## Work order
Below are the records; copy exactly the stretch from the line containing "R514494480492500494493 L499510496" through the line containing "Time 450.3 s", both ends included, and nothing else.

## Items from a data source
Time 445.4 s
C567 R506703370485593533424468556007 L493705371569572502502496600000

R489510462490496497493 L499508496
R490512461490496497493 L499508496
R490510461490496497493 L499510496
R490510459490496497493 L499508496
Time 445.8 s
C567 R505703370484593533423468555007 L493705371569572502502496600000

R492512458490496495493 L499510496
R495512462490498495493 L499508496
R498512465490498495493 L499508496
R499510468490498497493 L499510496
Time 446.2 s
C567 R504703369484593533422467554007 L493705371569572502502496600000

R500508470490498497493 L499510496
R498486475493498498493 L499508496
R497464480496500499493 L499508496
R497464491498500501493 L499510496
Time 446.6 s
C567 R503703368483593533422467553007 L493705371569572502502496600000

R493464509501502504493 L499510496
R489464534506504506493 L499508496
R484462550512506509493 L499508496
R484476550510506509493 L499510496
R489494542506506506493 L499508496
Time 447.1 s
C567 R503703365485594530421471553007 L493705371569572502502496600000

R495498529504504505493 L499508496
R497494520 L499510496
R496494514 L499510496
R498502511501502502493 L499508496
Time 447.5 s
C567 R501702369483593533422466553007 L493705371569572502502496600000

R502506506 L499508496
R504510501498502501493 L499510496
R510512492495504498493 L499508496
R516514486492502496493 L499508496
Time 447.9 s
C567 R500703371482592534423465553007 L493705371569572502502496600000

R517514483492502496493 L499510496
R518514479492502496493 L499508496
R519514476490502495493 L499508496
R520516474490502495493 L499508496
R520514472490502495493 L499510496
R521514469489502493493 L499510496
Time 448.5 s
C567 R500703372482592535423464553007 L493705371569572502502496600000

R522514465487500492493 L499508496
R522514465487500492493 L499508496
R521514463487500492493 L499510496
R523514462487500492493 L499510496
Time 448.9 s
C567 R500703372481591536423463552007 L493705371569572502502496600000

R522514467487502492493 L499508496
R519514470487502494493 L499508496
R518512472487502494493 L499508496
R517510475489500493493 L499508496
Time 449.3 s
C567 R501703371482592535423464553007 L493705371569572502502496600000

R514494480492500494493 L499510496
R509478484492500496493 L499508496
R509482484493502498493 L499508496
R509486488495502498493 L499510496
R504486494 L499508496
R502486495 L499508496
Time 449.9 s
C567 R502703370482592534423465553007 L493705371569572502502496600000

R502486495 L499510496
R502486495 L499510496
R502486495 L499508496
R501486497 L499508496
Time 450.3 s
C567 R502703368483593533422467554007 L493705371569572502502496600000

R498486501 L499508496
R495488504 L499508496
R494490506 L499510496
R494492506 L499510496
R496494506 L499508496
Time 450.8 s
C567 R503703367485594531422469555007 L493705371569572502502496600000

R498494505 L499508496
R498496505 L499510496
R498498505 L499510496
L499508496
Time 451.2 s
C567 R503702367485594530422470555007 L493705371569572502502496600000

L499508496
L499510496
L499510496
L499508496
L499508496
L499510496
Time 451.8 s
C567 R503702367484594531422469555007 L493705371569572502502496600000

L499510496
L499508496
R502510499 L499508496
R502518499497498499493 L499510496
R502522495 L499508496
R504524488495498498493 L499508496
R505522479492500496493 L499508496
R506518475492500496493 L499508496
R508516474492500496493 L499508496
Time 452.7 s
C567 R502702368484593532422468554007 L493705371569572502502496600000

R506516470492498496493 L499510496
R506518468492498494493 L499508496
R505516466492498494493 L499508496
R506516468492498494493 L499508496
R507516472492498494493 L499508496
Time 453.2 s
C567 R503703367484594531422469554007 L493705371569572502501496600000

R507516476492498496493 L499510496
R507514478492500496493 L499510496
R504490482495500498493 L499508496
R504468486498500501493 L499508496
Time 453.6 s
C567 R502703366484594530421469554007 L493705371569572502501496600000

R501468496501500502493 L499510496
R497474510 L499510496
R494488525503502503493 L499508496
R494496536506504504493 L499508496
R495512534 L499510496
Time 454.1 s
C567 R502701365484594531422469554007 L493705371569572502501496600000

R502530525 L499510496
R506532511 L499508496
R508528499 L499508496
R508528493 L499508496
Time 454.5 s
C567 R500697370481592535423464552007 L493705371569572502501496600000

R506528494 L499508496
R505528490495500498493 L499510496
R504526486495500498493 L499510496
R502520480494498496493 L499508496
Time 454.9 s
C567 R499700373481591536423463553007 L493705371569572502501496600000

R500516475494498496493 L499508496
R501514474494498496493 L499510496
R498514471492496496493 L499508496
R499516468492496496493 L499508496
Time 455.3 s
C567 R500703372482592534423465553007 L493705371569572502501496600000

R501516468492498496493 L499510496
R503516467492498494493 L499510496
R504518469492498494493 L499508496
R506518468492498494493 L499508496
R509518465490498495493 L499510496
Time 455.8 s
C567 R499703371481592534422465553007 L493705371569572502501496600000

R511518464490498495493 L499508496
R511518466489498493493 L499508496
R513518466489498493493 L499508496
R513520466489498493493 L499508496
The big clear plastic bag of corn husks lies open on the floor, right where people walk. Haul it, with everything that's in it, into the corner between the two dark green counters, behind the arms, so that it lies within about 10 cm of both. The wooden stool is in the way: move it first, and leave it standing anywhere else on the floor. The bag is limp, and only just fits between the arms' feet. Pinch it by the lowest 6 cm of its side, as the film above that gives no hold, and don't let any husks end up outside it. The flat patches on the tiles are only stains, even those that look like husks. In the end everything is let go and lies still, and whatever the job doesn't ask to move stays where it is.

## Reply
R514494480492500494493 L499510496
R509478484492500496493 L499508496
R509482484493502498493 L499508496
R509486488495502498493 L499510496
R504486494 L499508496
R502486495 L499508496
Time 449.9 s
C567 R502703370482592534423465553007 L493705371569572502502496600000

R502486495 L499510496
R502486495 L499510496
R502486495 L499508496
R501486497 L499508496
Time 450.3 s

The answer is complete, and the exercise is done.